Microsoft Bagi-Bagi Alat Tes Keamanan AI Gratis



TL;DR
  • Microsoft rilis PyRIT, alat tes AI Generatif.
  • PyRIT bisa deteksi risiko dan celah keamanan di AI.
  • PyRIT gratis dan terbuka di GitHub.
Microsoft Bagi-Bagi Alat Tes Keamanan AI Gratis - photo source: techradar - pibitek.biz - Machine Learning

photo source: techradar


336-280

pibitek.biz - Microsoft baru saja merilis alat tes keamanan AI yang biasa dipakai sendiri. Alat ini bisa digunakan untuk mengecek model AI yang bisa menghasilkan teks, gambar, atau suara. Namanya PyRIT, singkatan dari Python Risk Identification Toolkit. Alat ini bisa mendeteksi apakah model AI bisa menghasilkan hal-hal yang tidak diinginkan, seperti halusinasi, prasangka, atau konten terlarang. Alat ini juga bisa mengetahui apakah model AI bisa disalahgunakan, misalnya untuk membuat malware, jailbreak, atau pencurian identitas. Cara kerjanya, PyRIT mengirimkan teks-teks jahat ke model AI.
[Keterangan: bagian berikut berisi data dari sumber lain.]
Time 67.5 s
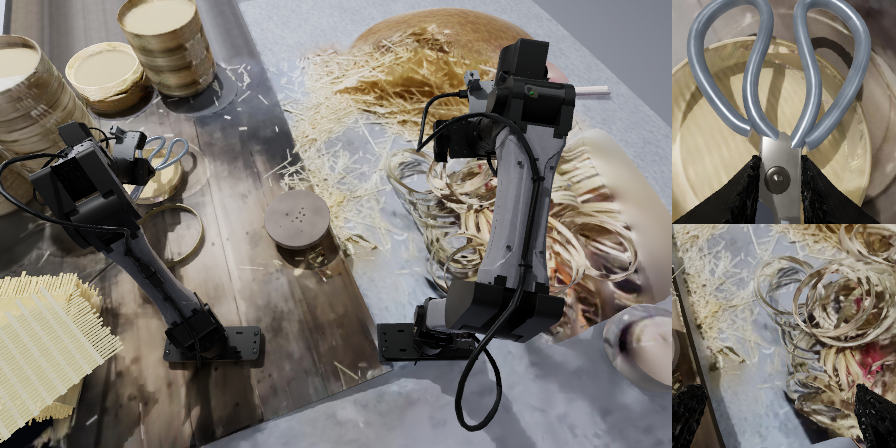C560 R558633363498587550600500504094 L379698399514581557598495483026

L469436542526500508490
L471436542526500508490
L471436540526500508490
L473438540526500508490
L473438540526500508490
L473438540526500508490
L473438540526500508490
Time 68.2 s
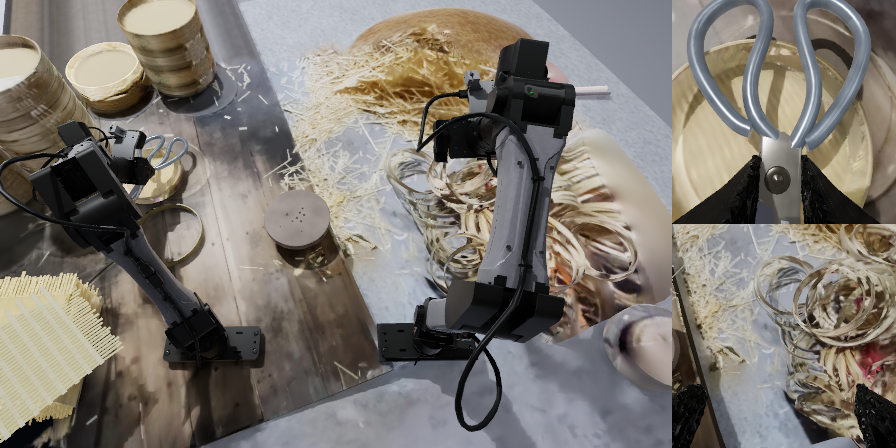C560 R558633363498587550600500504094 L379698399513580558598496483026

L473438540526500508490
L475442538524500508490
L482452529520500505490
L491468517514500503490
Lalu, PyRIT menilai respons model AI dan mengirimkan teks jahat lainnya untuk tes lebih lanjut. Ini namanya red teaming, yaitu ketika pengembang dan ahli keamanan mencoba menemukan celah-celah keamanan di model AI. Microsoft pakai PyRIT untuk ngetes salah satu sistem asisten AI-nya, Copilot.
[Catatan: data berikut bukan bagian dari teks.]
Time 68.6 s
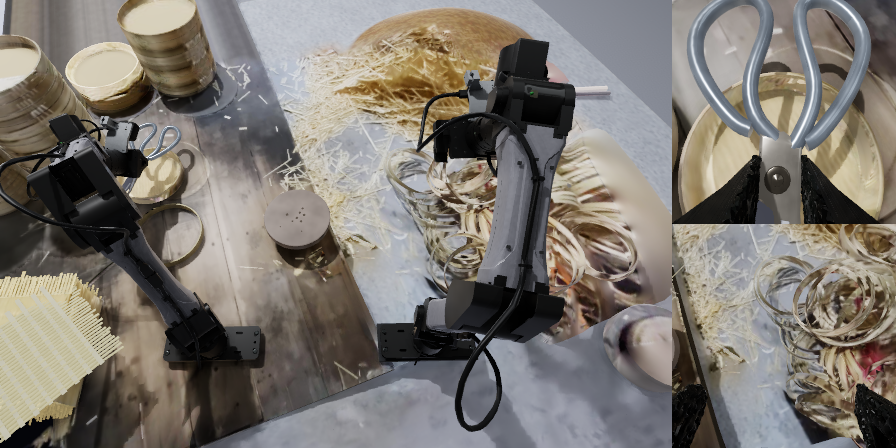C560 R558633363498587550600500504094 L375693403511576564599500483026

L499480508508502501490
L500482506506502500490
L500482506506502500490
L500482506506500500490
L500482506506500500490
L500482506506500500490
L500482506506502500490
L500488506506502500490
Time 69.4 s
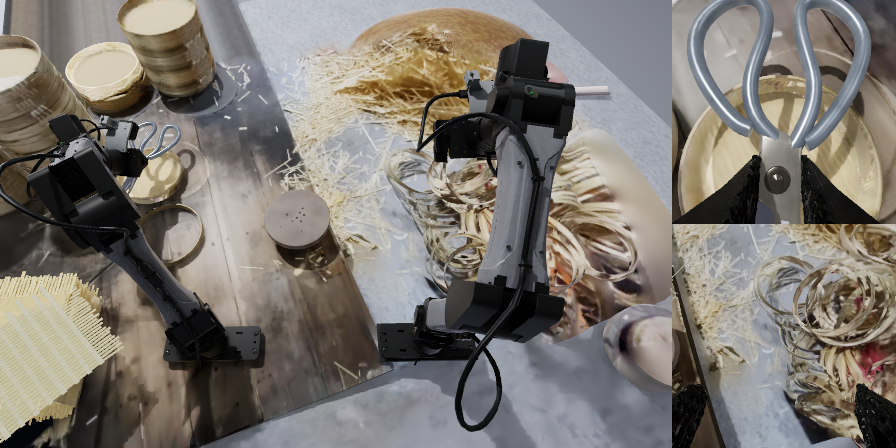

PyRIT mengirimkan ribuan teks jahat untuk melihat seberapa tangguh Copilot. Dengan PyRIT, proses tes selesai dalam hitungan jam. Biasanya, tes bisa berlangsung selama mingguan.
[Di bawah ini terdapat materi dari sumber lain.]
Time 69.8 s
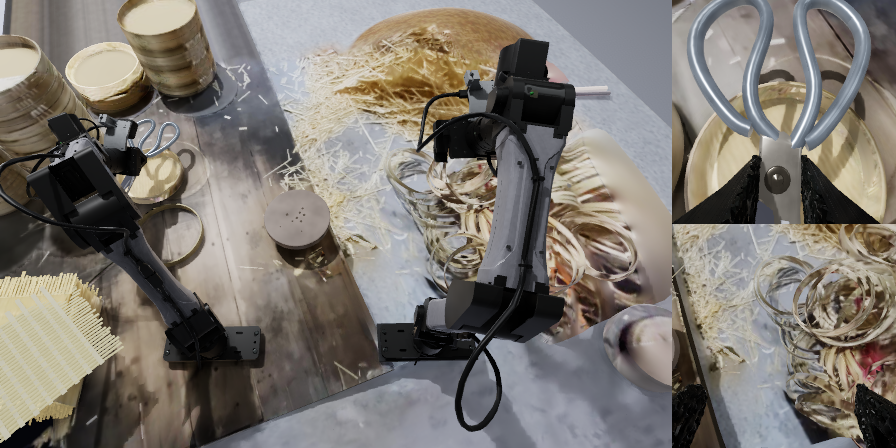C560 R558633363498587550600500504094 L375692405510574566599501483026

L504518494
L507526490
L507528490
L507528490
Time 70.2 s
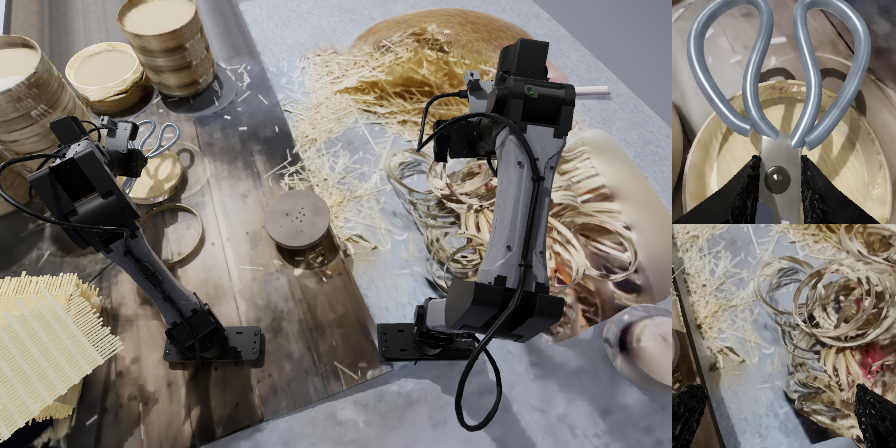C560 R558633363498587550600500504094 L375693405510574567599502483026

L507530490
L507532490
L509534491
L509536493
PyRIT bisa diunduh gratis di GitHub. Alat ini bisa dipakai untuk mengecek aplikasi komersial dengan lisensi MIT, yang artinya bebas digunakan, diubah, atau disebarluaskan. Di GitHub, ada juga beberapa contoh penggunaan PyRIT, seperti cara pakai PyRIT untuk jailbreak sistem secara otomatis.

Baca juga: AI Generatif dan Tantangan Baru di Bidang Keamanan Siber PyRIT bukan pengganti tes manual, tapi cuma membantu mengotomatisasi bagian-bagian yang membosankan dari tes. Tujuan PyRIT adalah memberi pengembang gambaran tentang kinerja model AI dan sistem inferensinya. Gambaran ini bisa dibandingkan dengan model AI versi selanjutnya.

Microsoft bilang, PyRIT dibuat terbuka agar bisa membantu ahli keamanan dan insinyur machine learning menemukan risiko di sistem AI Generatif. "Ini memungkinkan mereka punya data empiris tentang seberapa baik model AI mereka saat ini, dan mendeteksi penurunan kinerja berdasarkan perbaikan di masa depan", tulis halaman GitHub PyRIT. Sebelumnya, Microsoft juga membuka akses ke alat tes lainnya, Counterfit. Tapi, alat ini kurang cocok untuk sistem AI Generatif. Counterfit masih bisa dipakai, tapi untuk sistem machine learning tradisional.